The dog was barking again. It was another beggar outside. She’s cripple and a widow with six kids and her elderly mother to care for. She’s the third one in the last hour.
As I’m talking to her my phone is franticly buzzing in my pocket. It’s someone else calling for financial assistance. I’ve already gotten calls about five other calls this morning from other people with problems. There’s the guy who lost his job, the farmers who don’t have seed to plant, the in-debt mom trying to pay for her kids’ schooling, the twins whose mom died, the guy who lost three family members in one week, and a seemingly never-ending stream of people who are sick. They all need my help.
And do you know what I’m feeling at this moment? Annoyance! Oh sure, there’s a lot of pity.

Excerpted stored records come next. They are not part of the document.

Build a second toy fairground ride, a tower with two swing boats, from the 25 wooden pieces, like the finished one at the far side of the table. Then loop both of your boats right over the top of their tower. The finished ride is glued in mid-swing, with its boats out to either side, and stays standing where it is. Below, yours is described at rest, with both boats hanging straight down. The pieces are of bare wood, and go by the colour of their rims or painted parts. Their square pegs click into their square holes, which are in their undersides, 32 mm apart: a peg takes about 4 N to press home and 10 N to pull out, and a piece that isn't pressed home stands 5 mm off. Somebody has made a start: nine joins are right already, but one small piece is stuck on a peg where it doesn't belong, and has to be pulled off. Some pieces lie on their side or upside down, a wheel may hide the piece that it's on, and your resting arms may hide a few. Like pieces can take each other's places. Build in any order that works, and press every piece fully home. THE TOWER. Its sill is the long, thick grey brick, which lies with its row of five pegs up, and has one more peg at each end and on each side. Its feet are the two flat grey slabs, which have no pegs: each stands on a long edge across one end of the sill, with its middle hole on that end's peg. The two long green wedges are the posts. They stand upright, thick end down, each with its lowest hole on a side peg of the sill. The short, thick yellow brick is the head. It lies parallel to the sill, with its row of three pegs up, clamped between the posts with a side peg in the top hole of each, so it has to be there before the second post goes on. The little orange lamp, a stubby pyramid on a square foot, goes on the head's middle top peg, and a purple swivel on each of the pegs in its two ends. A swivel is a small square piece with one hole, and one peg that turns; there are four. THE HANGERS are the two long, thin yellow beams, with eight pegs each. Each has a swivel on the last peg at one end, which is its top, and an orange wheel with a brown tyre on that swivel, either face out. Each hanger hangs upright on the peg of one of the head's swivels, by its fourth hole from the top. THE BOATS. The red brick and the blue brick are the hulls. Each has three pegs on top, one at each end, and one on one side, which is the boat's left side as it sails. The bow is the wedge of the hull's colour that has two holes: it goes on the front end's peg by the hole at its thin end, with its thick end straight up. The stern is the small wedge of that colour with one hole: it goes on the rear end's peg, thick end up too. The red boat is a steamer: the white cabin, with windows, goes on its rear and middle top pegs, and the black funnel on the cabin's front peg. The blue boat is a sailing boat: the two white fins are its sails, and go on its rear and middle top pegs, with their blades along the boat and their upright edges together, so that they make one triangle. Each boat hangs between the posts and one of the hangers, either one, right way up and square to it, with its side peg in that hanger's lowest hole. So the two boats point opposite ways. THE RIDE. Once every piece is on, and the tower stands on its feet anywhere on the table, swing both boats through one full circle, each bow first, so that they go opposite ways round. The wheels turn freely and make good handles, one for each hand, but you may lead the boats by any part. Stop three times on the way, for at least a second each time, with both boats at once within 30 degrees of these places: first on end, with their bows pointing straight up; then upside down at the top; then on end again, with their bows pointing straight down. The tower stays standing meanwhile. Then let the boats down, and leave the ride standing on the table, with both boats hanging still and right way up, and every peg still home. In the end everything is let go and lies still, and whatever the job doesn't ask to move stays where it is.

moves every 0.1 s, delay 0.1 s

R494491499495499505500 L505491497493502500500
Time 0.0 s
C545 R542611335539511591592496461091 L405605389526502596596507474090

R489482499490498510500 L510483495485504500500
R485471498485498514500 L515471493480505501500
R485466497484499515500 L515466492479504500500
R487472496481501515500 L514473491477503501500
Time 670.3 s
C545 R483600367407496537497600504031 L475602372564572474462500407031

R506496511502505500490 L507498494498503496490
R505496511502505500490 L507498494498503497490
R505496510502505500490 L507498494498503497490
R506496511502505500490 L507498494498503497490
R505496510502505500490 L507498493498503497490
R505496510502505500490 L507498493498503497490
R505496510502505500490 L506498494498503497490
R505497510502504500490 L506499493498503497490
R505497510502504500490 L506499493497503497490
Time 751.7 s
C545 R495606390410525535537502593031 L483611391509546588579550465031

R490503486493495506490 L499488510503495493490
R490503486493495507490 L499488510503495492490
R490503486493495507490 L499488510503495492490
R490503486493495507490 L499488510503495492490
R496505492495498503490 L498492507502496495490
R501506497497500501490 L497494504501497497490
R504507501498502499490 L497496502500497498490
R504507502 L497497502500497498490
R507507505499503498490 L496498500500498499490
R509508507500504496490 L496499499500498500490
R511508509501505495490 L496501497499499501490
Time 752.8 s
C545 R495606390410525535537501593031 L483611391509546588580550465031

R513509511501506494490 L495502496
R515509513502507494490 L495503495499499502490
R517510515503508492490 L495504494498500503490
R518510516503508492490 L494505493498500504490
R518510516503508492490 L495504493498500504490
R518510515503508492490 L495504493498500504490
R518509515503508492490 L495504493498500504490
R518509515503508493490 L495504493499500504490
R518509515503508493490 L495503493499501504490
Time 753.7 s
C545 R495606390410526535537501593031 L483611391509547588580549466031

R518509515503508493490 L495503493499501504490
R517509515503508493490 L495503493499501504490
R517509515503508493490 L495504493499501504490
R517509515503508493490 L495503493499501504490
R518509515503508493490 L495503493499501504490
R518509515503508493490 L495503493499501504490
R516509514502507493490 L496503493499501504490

I have shed my fair share of tears over people here. And only due to the Spirit of the Living God bound to my own is there a “but for the grace of God go I” conviction that I should help.
So I help. But do you know what? Only a few minutes after I finish with the crippled, widowed mother of six, the dog starts barking again . . . only this time I don’t go out. I’ve had enough. “I cannot do this,” I think. “I cannot help everyone.”
It reminds me of a story Jesus told in Luke 11. . . Let’s say you’re in bed one night. You’ve had a hard day, you’ve finally got the kids down and you’re finally asleep in bed. Then, around midnight, the dog starts barking and someone starts pounding at your gate. You look out the door and you see your friend. He calls to you and says, “Hey man, I just had some family stop in unexpectedly. Everything’s closed, do you mind if I borrow some food from you to host them with?”
What are you going to do? asks Jesus. Nothing! The kids are in bed. You were asleep! You will say, “Get out of here, man! I can’t help you right now!”
But you know what? says Jesus. Even though you won’t help him just because he is your friend, if he keeps knocking on the gate and making that dog bark, you’ll help him with anything he needs just to get him out of there!
Man, Jesus knew people well!
Then, Jesus says the famous words, “I’m telling you, ask and you’ll get something, look for it and you’ll find it, knock and the door will be opened to you. Everyone who asks receives, everyone who looks finds and everyone you knocks will have to door opened to them. Dads, if one of your kids asks you for a sandwich, are you gonna give them a scorpion instead? If they ask for a cookie are you gonna give them a copperhead? No! And you guys are terrible fathers! But even so you know how to give gifts to your kids. So how much better do you think the God who created and keeps the world running is at giving you what you need, especially his own, life-giving, empowering, Holy Spirit?” (Luke 11:5-13)
Let me just confess. Most days, I am not a very good father. I am one-hundred percent more like the guy who won’t be inconvenienced until you annoy the living daylights out of him. Again, one of my primary emotions these days is either exasperation or annoyance. Thank God he is not like that. He has the audacity to say, “Eh, bother me whenever you like. Everyone . . . EVERYONE is welcome. I’ll always give, always find you, and always open the door to you.”
Me writing this and most of you reading this have so much historically unprecedented wealth and security that it has taken a year like 2020 to make me realize that every single one of us wake up every single day vitally in need of God’s help.
In years past, even when things were bad here, I could review the people in my life and unconsciously think, “Whew! Everyone else is doing ok.” Well, not so this year. Literally, there is only one person I know right now that it does not weigh me down with grief to pray for them. This year has been hard for everyone. And these words literally came out of my mouth yesterday. “It’s like everyone I know needs God to help them in some major way.”
Me writing this, and most of you reading this, have so much historically unprecedented wealth and security that it has taken a year like 2020 to make me realize that every single one of us wake up every day vitally in need of God’s help. The fact that one of my primary responses to the suffering around me is annoyance and self-pity is proof positive that I need Jesus’ help (or I will continue as a pretty terrible person). We will never know the pain and suffering that people in a place like Madagascar deal with day to day. Yet still, if God does not help each one of us, we will die without his life-giving Spirit in us. We think social distancing is bad; we’re all in danger of being separated from those we love and the One loves us Himself, if we do not ask God to help us.
It’s true, I get overwhelmed with all the people who need my help. Especially because, as Jesus points out, I’m not all that special. But he is. And I need his help. We all need his help. And thankfully, because he’s not like you or me, he’s never annoyed by that.
Thank you for this email. I heard the Holy Spirit in every word.